Unterdessen rätseln Öffentlichkeit und Medien über die genaue Absicht der israelisch-amerikanischen Allianz im neuen Perserreich - und somit auch über eine Dauer der Kämpfe. Galt zwischenzeitlich ein Regime-Wechsel in Teheran als Ziel, sprechen US-Politiker jetzt vorrangig davon, die Raketenbedrohung durch den Iran definitiv zu beenden und sicherzustellen, dass das Regime keine Atomwaffen besitzt.

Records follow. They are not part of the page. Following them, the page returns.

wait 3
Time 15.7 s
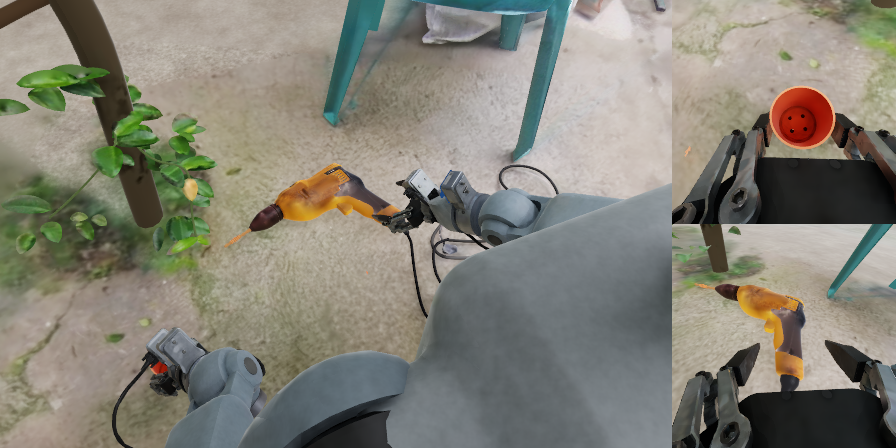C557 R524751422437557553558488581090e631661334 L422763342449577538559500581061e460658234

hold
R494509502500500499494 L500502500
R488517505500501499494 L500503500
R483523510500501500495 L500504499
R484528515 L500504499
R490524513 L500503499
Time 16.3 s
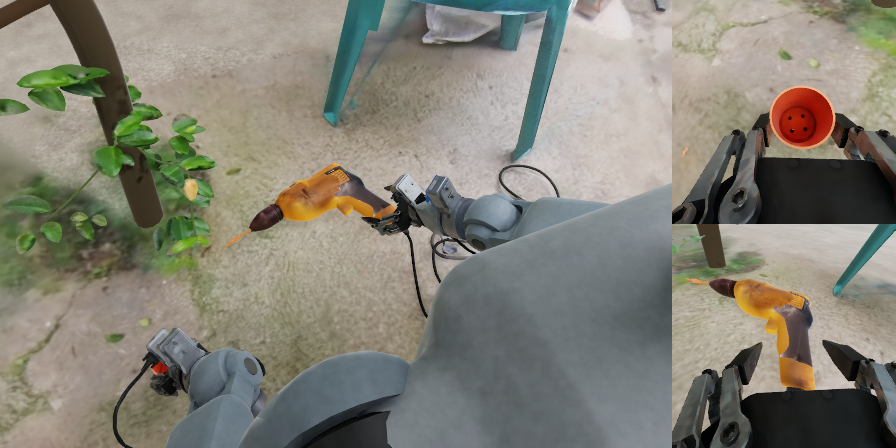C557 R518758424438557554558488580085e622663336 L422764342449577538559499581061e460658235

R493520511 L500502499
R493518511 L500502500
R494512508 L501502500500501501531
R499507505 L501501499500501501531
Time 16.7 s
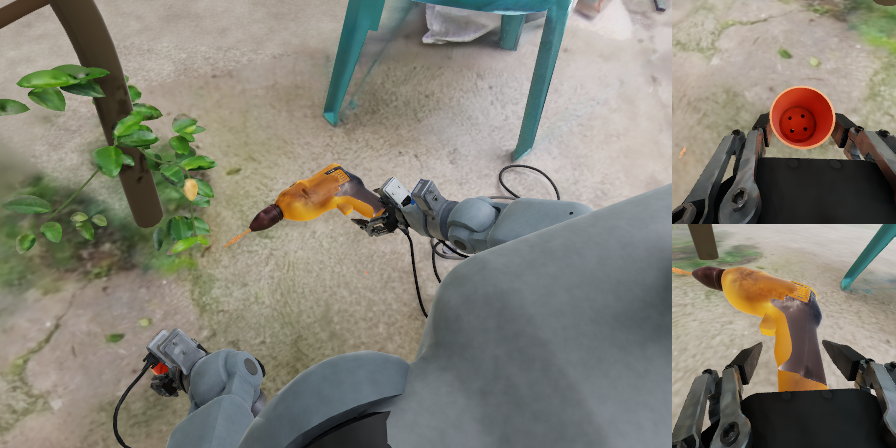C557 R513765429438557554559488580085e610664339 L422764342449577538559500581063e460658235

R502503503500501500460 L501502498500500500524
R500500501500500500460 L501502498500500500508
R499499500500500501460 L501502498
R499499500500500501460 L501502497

Für Israel gehört zu den Kriegszielen freilich auch, die Bedrohung durch die Hisbollah im Libanon zu beseitigen, wie der israelische Generalstabschef Eyal Zamir betonte. Das israelische Militär werde den Krieg fortsetzen, bis die von der Hisbollah ausgehende Bedrohung "beseitigt" sei. Israel bestehe weiterhin darauf, dass die Hisbollah entwaffnet werde. Eine Forderung ", von der wir nicht abrücken werden", sagte Zamir.

Purim-Fest und Politik: Wenn Tradition neue Bedeutung gewinnt

Der Raketenbeschuss aus Teheran dauert an, und unter den weltpolitischen Umständen sieht mancher die biblische Esther-Geschichte in neuem Licht. Zu sehr erinnert der Judenhasser Haman an Ajatollah Ali Chamenei mit seinen beständigen Tiraden gegen Israel und Zionismus. Dass dieser zu Beginn des Waffengangs ein Ende in den Trümmern seines Amtssitzes fand, empfinden viele in Jerusalem als gerechte Strafe. Dazu passt, dass die "Haman-Taschen", das traditionelle Purim-Gebäck, eine dreieckige Teigtasche mit Feigenmus- oder Marmeladenfüllung, in diesen Tagen mitunter als "Chamenei-Taschen" über die Theke gehen.